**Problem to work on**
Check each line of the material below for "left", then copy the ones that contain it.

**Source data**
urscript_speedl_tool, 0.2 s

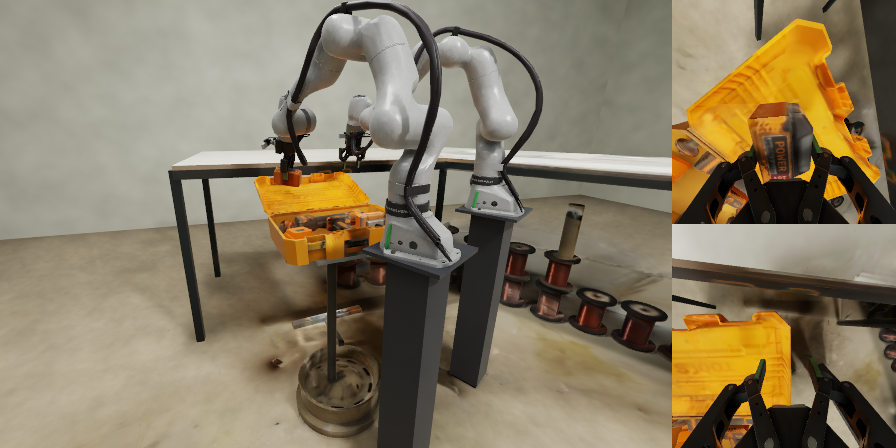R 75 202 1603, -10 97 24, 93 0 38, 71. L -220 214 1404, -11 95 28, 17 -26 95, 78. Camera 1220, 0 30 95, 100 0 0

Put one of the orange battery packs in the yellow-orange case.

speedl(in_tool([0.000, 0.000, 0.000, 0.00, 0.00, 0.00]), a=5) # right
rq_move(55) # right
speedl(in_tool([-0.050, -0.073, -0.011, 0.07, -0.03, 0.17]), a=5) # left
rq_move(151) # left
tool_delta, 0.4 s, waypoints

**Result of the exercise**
speedl(in_tool([-0.050, -0.073, -0.011, 0.07, -0.03, 0.17]), a=5) # left
rq_move(151) # left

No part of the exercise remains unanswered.